The Town is committed to Reconciliation and renewed relationships with Indigenous peoples based on the recognition of rights, respect, cooperation and partnership. Developing this this park so that it recognizes the history and culture of Indigenous peoples, as well as their connection to the land, is part of the Town of Lincoln's strategy to increase inclusion and access for all residents and contribute to the process of Reconciliation.


Project Team

The project team includes representatives from Town of Lincoln, Niagara Regional Native Centre, Carolinian Coalition, Green Venture, Ontariogreen Conservation Association, and Elders and Indigenous artists/community members. The project team provides leadership and direction for the park and advises on consultation, engagement, and administrative processes.

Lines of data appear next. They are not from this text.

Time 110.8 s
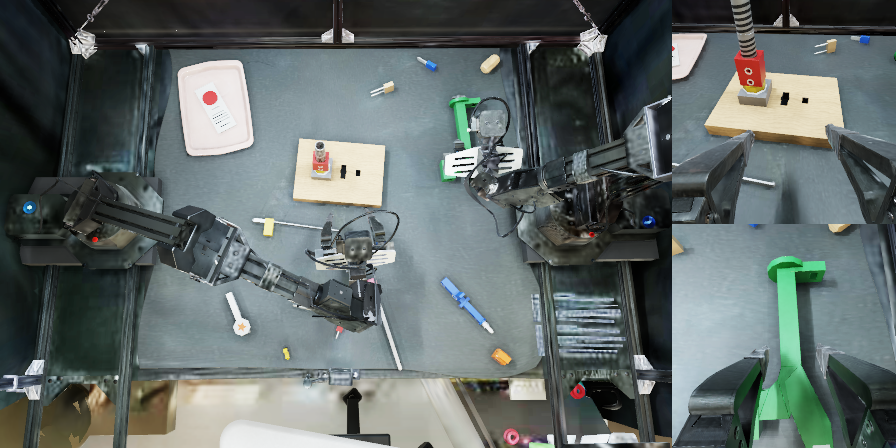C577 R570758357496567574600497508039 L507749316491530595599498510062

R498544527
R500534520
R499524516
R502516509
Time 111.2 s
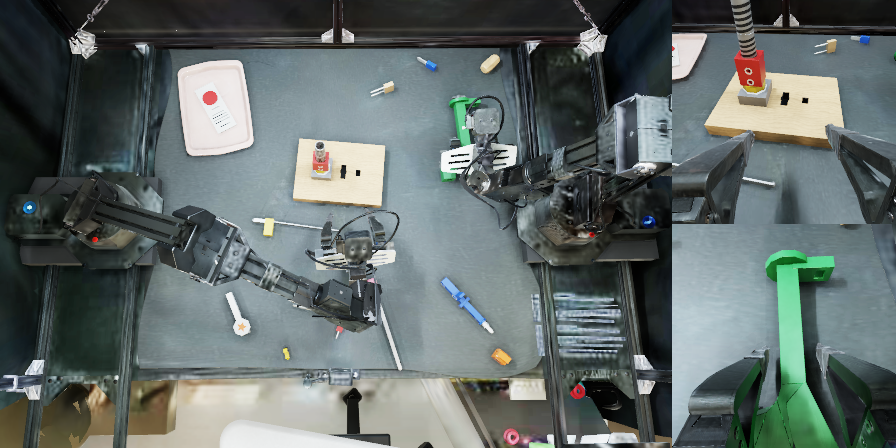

The Town of Lincoln issued a Request for Proposals to Indigenous Artists and/or collaborative design teams to create a Park Concept Design. The concept design was selected by a jury of arts and history professionals in January 2022.

The Town received three proposals through the RFP process. After an extensive evaluation that considered the concept design, artists’ experience, portfolio of work, and the ability to meet project requirements with creativity, Adesso Design Inc. and Two Row Architect were the selected team.

Established in 2008, Adesso Design Inc. (Adesso) is a full-service landscape architectural firm based in Hamilton with projects ranging from small scale residential to large scale master planned communities. They believe that the success of any project relies on teamwork and good communication. Adesso has aligned itself with a strong network of consultants with similar principles and a commitment to innovative design.

Since its inception in 1992, Two Row Architect (TRA) has focused on providing services to projects for Indigenous clients as well as those that incorporate Indigenous cultural ideologies and teachings manifested in architectural form. Over the last 27 years, TRA has worked with the majority of Indigenous Groups throughout Ontario on multiple projects and has also worked with multiple universities and colleges throughout the province. TRA takes great pride in their Indigenous heritage as four of their employees are of Indigenous descent. TRA will assist in promoting an architectural approach that realizes the meshing of local traditional knowledge (Indigenous arts/crafts/design) with current building technology. They also promote the creative and environmentally conscious use of building materials, and maximum Indigenous involvement to benefit local communities. TRA’s office is located on the Six Nations of the Grand River territory.


Approved Park Concept

The final design concept was presented to Town of Lincoln Council at the April 25th Committee of the Whole meeting. See Report CS-07-22 and corresponding presentation.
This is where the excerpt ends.